I first booted from the live CD to see how it would cope with my hardware. I have a Compaq Presario CQ60 with an AMD Trurion so it's a 64bit system with an Nvidia graphics chipset. I was pleasantly surprised when it just worked and even my wireless network was detected and I was able to connect without having to drop to a terminal and cast archaic command line spells. Spurred on by this I double clicked the Install Ubuntu icon temptingly placed on the desktop and went through 7 breif steps after which the install process began. (I had already shrunk my Vista partition some weeks ago in anticipation of installing a Linux distro)
The install duely finished and prompted me to re-boot, which I did. The system was dilligent enough to eject the Live CD before restarting. Naturally Grub had been added to the MBR (Master Boot Record) and presented me with a list of OS's to boot from including my existing Vista insrallation and Vista recovery partition, all well and good. So I selected Ubuntu and pressed enter. After some time staring at the Ubuntu logo I was presented with a command line login not the graphical manager I was expexting. Also it was blinking in a decidely uncomforting way as if it were in some kind of tight loop. Sure enough any attempt to type in my username and password was impossible, with the keys occasionaly being registered but mostly ignored.
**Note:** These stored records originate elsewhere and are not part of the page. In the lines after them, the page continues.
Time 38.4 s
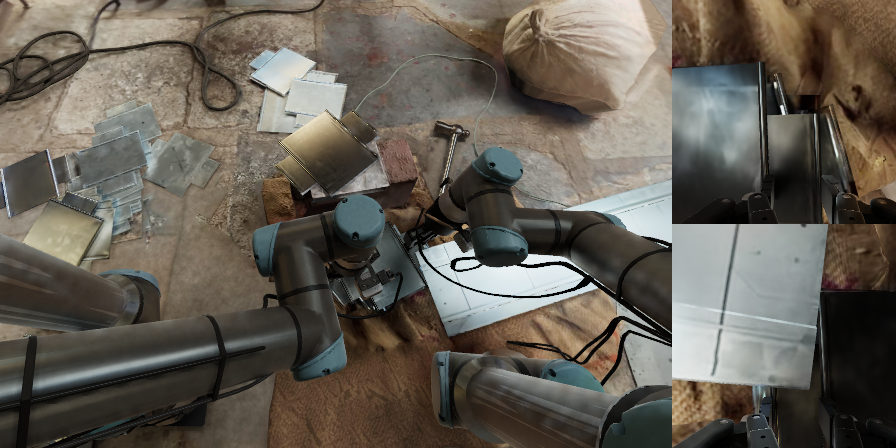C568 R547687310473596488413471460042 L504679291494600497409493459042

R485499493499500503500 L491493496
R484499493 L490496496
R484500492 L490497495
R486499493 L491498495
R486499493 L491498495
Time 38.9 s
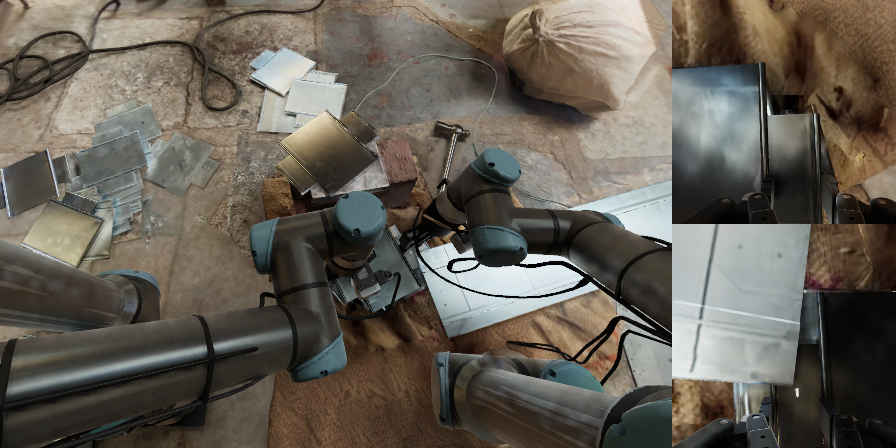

After some conversation with my favoured guru on these matters we bootrf into Ubuntu's recovery mode and a sudo apt-get instrall nvidia-glx-173 and an edit of /etc/X11/xorg.conf later, we restarted X and I was able to login. All was bliss... Until I decided to boot Vista!
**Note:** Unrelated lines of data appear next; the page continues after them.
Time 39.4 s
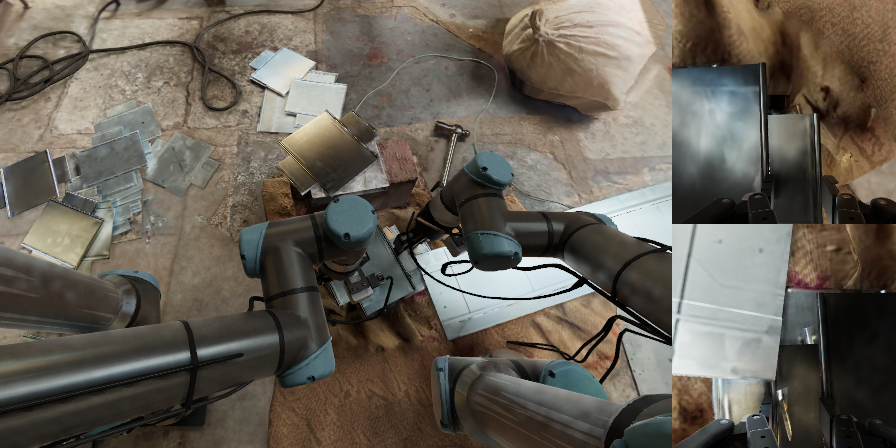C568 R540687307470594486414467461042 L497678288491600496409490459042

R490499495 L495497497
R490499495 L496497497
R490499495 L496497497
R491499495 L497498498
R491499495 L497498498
Vista refused to boot, shortly after the familiar green stripped progress bar of the Vista boot sequence, the screen just went black and an automatitc reboot ensued. This was not a welcome state of affairs. I chose to boot the Vista recovery partition, this worked and I ran the repair start-up errors option. This appeared to fix things by going back to an earlier restore point. But not for long. It appeared that whenever I booted Ubuntu, Vista would refuse to boot afterwards. I finally managed to get around this problem by installing EasyBCD, a Vista friendly boot manager that enables you to re-write your MBR. That of course put paid to Grub. But EasyBCD boasts the ability to boot linux partitions too. But no amount of configuring seemed able to bring back Ubuntu. And in the end EasyBCD fought back and destroyed my MBR itself after having so helpfully repaired it before. Now things were serious. I had to download a Vista x64 recovery disk iso image and burn it to a spare CDR and use that to fix the MBR and get Vista back again.
Finally after much internet surfing, I re-installed Ubuntu. I chose to manually create partitions this time and at the end of the install wizard I chose advanced options and selected not to intsall Grub to my MBR but to the boot partition of Unbunto. I then rebooted into Vista and added a linux boot entry in EasyBCD pointing at that partion. And finally here we are typing this epilogue.
All I wanted to do was hack some Lisp! he he. I had tried various set-ups using Cygwin in Windows but none of them were satisfactory. Now that Ubuntu is finally up and running it was simple to select emacs, slime and sbcl in the package manager and get up and running in minutes. The bitter irony is not lost on me, I can tell you.